McLuhan fellow Pia Ranada urges journalists to build communities, not just headlines at university media forum

“The heart of journalism is connection.”

With this message, Pia Ranada, senior journalist and head of community at Rappler, challenged young communicators to rethink their role in an era shaped by algorithms, artificial intelligence and declining public trust.

Ranada spoke at the Marshall McLuhan Forum Series on Responsible Media on Friday, Feb. 20, from 8:30 a.m. to noon at the West Visayas State University (WVSU) Cultural Center, addressing about 500 communication students, campus journalists and alumni from various institutions in Western Visayas.

A journalist shaped by press freedom battles

Ranada has more than a decade of experience covering Philippine politics and governance. She rose to national prominence as Rappler’s Malacañang correspondent during the Duterte administration, where she reported extensively on the government’s war on drugs and other key policies. In 2018, she was barred from covering the presidential palace, a move widely criticized by press freedom advocates.

In 2024, she was named the Marshall McLuhan Fellow by the Embassy of Canada in the Philippines, which confers the annual distinction on Filipino journalists recognized for courage, integrity and responsibility. The fellowship includes a study tour in Canada and forms part of a long-running journalism seminar program honoring ethical reporting.

From coverage to community

Drawing from her newsroom experience, Ranada urged students to move “from coverage to community.”

Civic engagement, she said, does not thrive in one-way communication where audiences are passive recipients of information.
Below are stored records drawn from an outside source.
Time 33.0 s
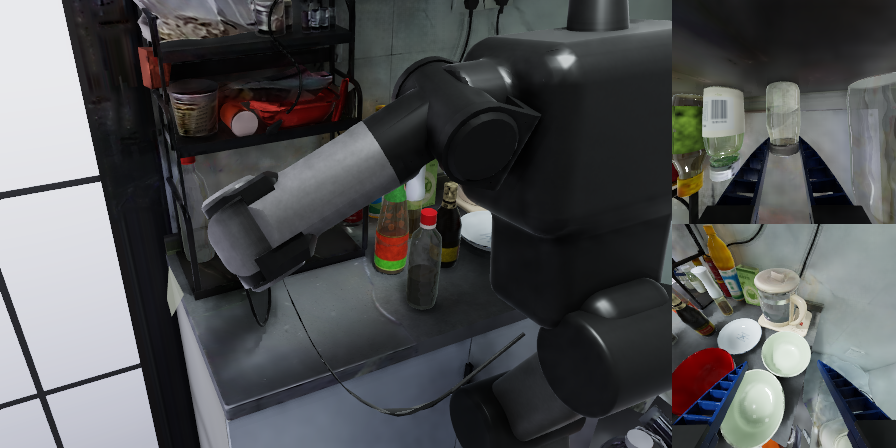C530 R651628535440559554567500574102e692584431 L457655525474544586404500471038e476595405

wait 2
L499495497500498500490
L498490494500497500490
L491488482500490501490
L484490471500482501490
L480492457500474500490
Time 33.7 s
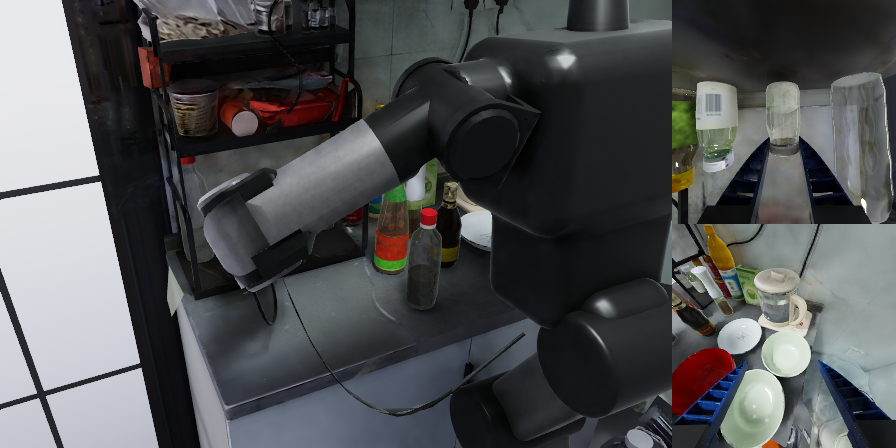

Instead, it grows through dialogue and collaboration.

“Fostering trust happens when communities know you’ve exhausted all efforts to understand the issue from multiple angles,” Ranada said, underscoring the balance between objectivity and meaningful engagement.
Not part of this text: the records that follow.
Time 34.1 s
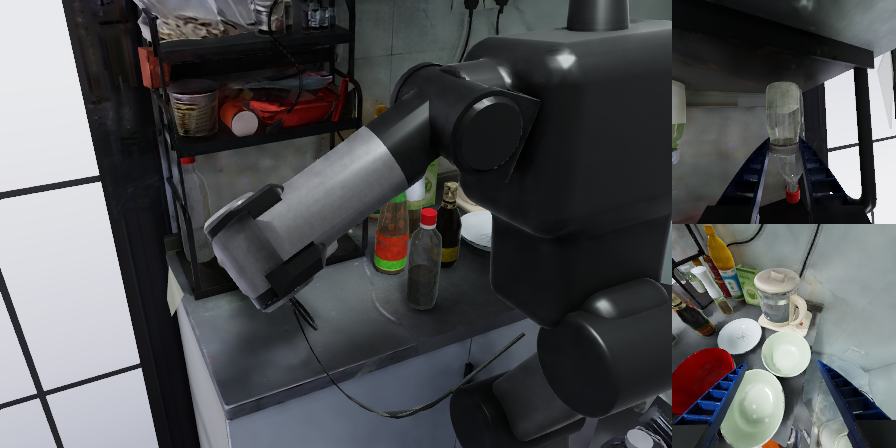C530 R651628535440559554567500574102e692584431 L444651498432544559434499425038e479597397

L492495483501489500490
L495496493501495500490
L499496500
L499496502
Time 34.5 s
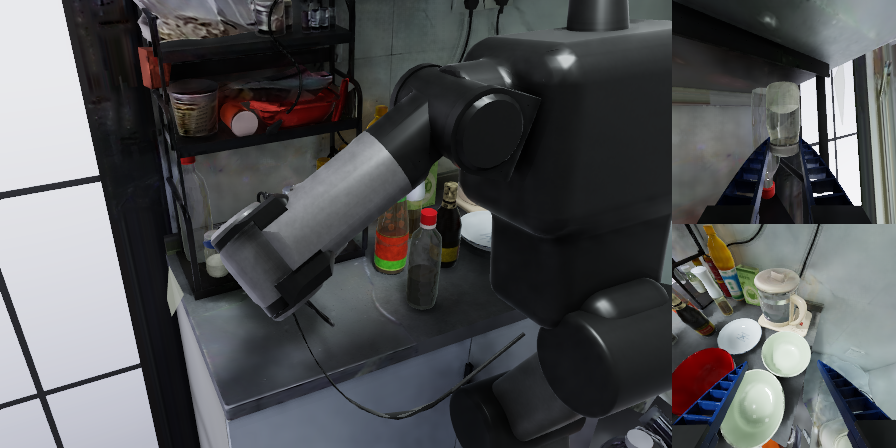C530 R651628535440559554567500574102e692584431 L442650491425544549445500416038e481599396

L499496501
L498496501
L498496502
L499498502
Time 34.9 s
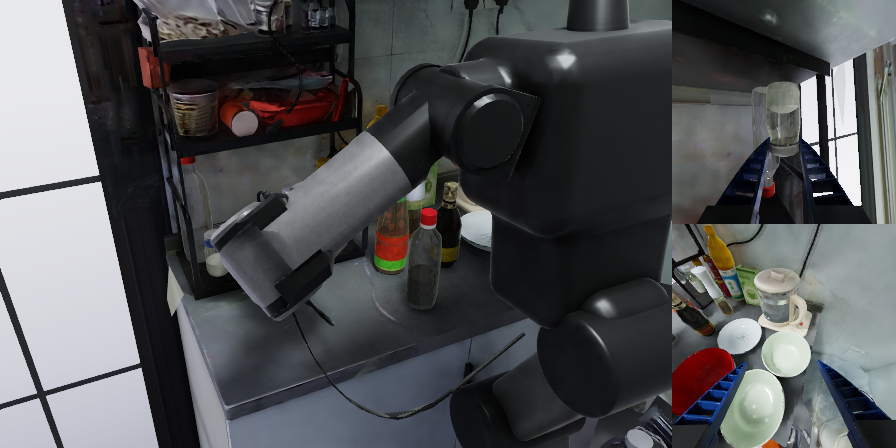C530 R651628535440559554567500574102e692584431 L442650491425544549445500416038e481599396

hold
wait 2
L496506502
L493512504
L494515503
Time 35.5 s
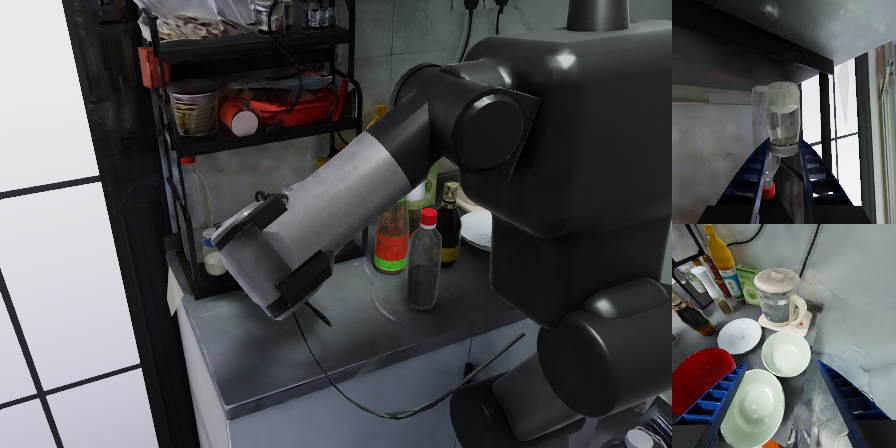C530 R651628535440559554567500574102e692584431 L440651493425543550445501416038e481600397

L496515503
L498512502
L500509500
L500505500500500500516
She emphasized that seeking multiple perspectives strengthens — rather than weakens — the pursuit of justice.

“You have to make decisions based on facts and take a stand that these are, indeed, facts — that there are some things that are simply not debatable,” she said in an interview after the forum.

“When we stick to the ethical principle of getting as many sides as possible, that helps foster justice.”

Journalism in the age of AI

The forum also tackled emerging threats to media credibility, including the spread of low-quality AI-generated content, doomscrolling and sensationalism driven by profit.

Ranada warned that algorithms increasingly shape what people read and watch, deepening polarization. But she pointed to solutions: stronger fact-checking efforts, participatory journalism and crowdsourcing — particularly to protect vulnerable sectors such as the elderly from misinformation.

Dr. Rona Dhel C. Alingasa, dean of the WVSU College of Communication, opened the event by highlighting journalism’s evolving role in a rapidly shifting information landscape.

The forum was hosted by the College of Communication’s Broadcast Guild in partnership with the university’s International and Local Linkages Office.

A wake-up call for young journalists

For many student attendees, the discussion was both validation and challenge.

Jasmin Ava Tatoy, a Grade 9 student from Antique Vocational School’s Special Program in Journalism, described the event as a wake-up call.

“It is no longer just about telling stories, but about strengthening the communities we represent,” she said.

Christian John B. Barredo, a third-year Development Communication student, said the session reinforced his commitment to community-centered reporting.

“Centering narratives on people bridges the gap between raw reporting and lived experience,” he said.

The previous Marshall McLuhan Forum in 2023 featured broadcast journalist Karmina Constantino as keynote speaker.

As Ranada reminded the audience, journalism’s future lies not merely in producing more content, but in rebuilding trust.

Because in the end, she said, journalism is not just about stories — it is about connection.